Other potential first-round picks include Phil McRae, son of former NHL player Basil McRae who is playing in London, Ontario, and U.S. Under-18 team player Justin Florek, a 6-4 forward. He's also off to a slow start, "But in his prime he will be a good hard power forward," Hynes said. "He works at it and understands the game."
Some scouts like Vinny Saponari, a hard-working, two-way player with decent hands in traffic.
There are other intriguing players rated in the second round, Plymouth (Mich.) Whalers player A.J. Jenks and puck-handling defenseman Aaron Ness of Roseau (Minn.) High School.
A wild card might be Grant Scott of the U.S. Under-18 program, a 6-4 player who was switched from defense to forward. "He has adjusted well," Hynes said. "He's an aggressive player by nature. It's been easier to use his aggressiveness and speed more up front."

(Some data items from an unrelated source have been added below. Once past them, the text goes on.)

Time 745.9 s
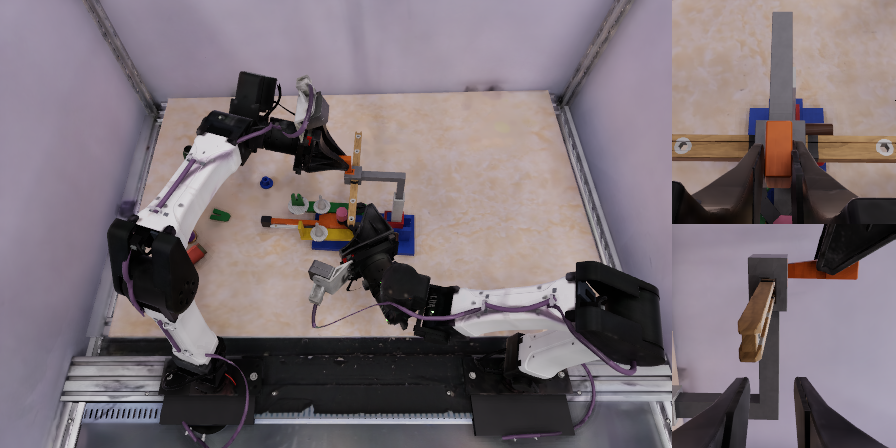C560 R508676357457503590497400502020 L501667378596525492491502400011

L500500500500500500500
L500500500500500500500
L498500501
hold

Right now it appears that the Americans won't come close to matching last year's unprecedented strong draft showing. With Patrick Kane (Chicago) and vanRiemsdyk in the first two picks and 10 Americans going in the first round, it was the best draft day in American hockey history.
Nearly 30% of the players chosen in that draft were American. In 2006, 10 Americans also were selected in the first round. This is trend that USA Hockey officials would like to see continued.
Hynes says it's too early to say the Americans can't reach that 30% mark next June at the draft in Ottawa, or even too early to say that only six Americans will be selected in the first round.
"There are a lot of very good players in this class," Hynes said. "And sometimes it takes some guys longer to (develop)."
He points out that Erik Johnson, selected No. 1 by the St. Louis Blues in 2006, and vanRiemsdyk both climbed during their draft years because their play improved dramatically. American defenseman Ian Cole also made a late jump to end up as a first-round selection by the St. Louis Blues.
"There might be a couple of guys who emerge later in the season," Hynes said.
One possibility for a late rise is U.S. Under-18 team player Sean Lorentz of Littleton, Colo.. He doesn't have superior, high-grade skill, but coaches will want to play him all of the time because he always seems to make the right play at the right time. He could be this year's American sleeper, maybe moving up like Cole did last season.